Friday, June 13, 2008

The slowest fiber service in Europe

British phone/internet provider BT is rolling out fiber-optic service to homes in Ebbsfleet, Kent. BT says the speeds are "Higher in fact that anyone currently needs." Critics say it's "The slowest fiber service in Europe". Both statements are factual, but neither seems very helpful.

On the one hand, how much bandwidth does one need? The answer could range from zero, given that thousands of generations of humans survived before the internet, to "enough to saturate the senses of everyone in the house simultaneously" (not currently available anywhere I know of).

The BT offering is somewhere in between. Sustained bandwitdh is 2.5Mb/s, shy of full DVD, but it can also handle "bursts" of up to 100Mb/s. That's a fairly broad range, and it's not clear how long a burst can be. If it's say, 10 seconds, then in that time you could buffer up about four minutes of DVD video, and if you could do it again every few minutes you should be able to keep the buffers full. Of course, if you "need" HD, you'll need to buffer more at the outset. If you "need" to watch two or more different live HD offerings at once, you're probably out of luck.

On the other hand, if your bandwidth is adequate to your needs, what does it matter how big a pipe they have on the Continent, or in Asia or wherever? But maybe that's just sour grapes from a (relatively) bandwidth-constrained Yank.

Thursday, June 12, 2008

Virgin Media, copying and use

BBC Blogger Bill Thompson is concerned that his ISP, Virgin Media, appears to be monitoring its customers' activity for signs of illegal copying. Along with the obvious general question of who can monitor whose activity when and for what, he has a specific concern about copying via BitTorrent:

Like almost every technically-competent internet user of my acquaintance I've used BitTorrent to get my hands on a copy of a TV show that I missed, taking advantage of the kindness of strangers who bothered to record and upload the shows for fans because the companies that make and broadcast them choose not to.

However I also go out and buy the DVD box sets as soon as I can.

And I don't feel like a criminal, because I don't see why downloading a copy of a show that someone else has recorded should be seen as a breach of copyright while recording it myself onto a DVD is not.
It's certainly not wrong to make a copy of something you've already paid for, and by that argument it doesn't seem wrong to make a copy of something that you fully intend to pay for and do pay for reasonably soon. But the question here is not whether something is right or wrong, but whether it is legal. Ideally, these are closely related questions, but we're talking about digital media here.

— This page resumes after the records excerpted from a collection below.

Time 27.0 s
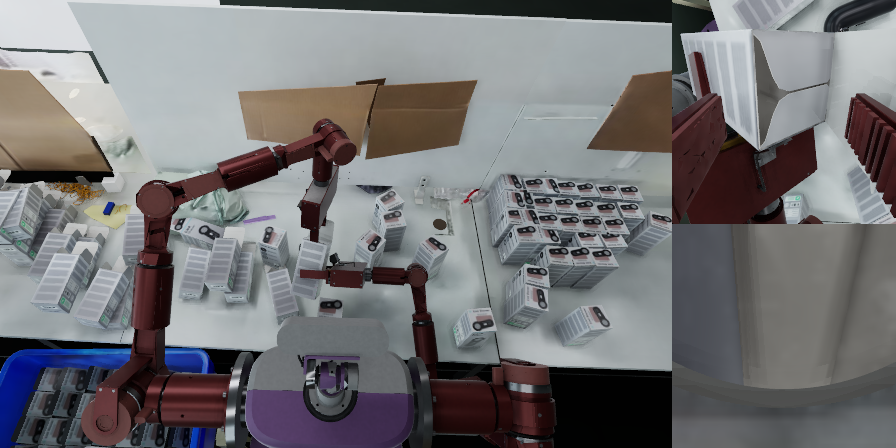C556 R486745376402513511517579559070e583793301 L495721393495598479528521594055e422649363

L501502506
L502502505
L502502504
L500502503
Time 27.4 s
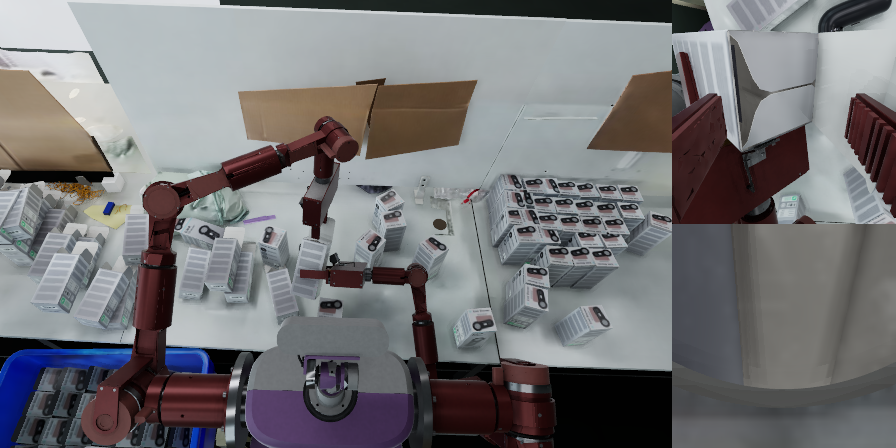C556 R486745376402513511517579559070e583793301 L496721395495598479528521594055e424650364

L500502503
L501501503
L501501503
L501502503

A while ago I had a small epiphany from Linus's assertion that copyright is about distribution and not use. The copyright holder can't and shouldn't be able to control how you use something you've bought, but it does have some say over who can copy it and how.

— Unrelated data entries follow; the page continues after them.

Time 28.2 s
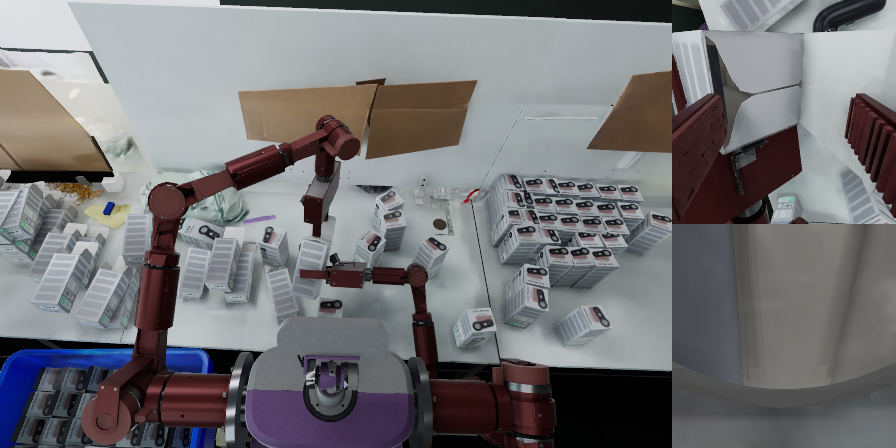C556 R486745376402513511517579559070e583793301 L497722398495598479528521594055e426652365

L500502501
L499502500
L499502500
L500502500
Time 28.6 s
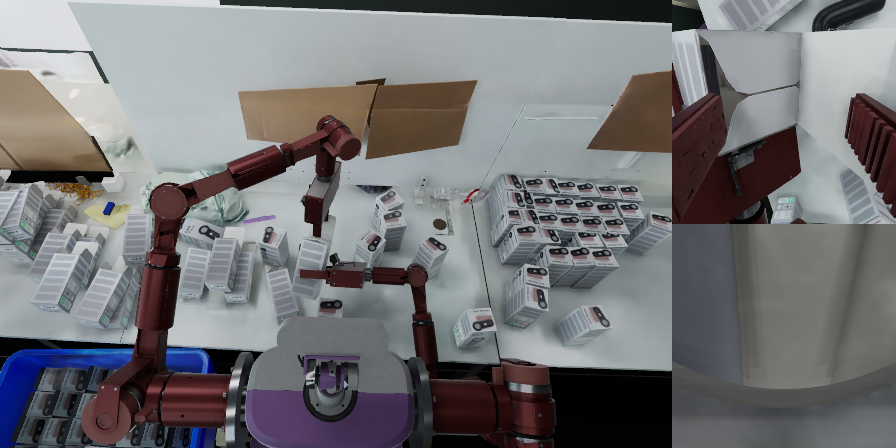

Thompson's two cases look the same from the point of view of use. In either case, he's watching something and paying for it. They look completely different from the point of view of copying and distribution. In one case he's following the licensed method and in the other case he's not.

It's also pretty clear why the distributor would care. In the licensed case, it knows exactly who copied what and it knows it's getting paid. In the unlicensed case, it knows neither, particularly not the latter. Many people, like Thompson, are honest, but even an honest person might be tempted to think "Oh, I only watched it once" or "I'll pay for it next week" and next week never comes.

Of course, this being the law, things are not always so clear-cut. It's generally a copyright violation to charge people admission to watch a DVD you bought. That looks more like "use" than "distribution", unless you squint just right.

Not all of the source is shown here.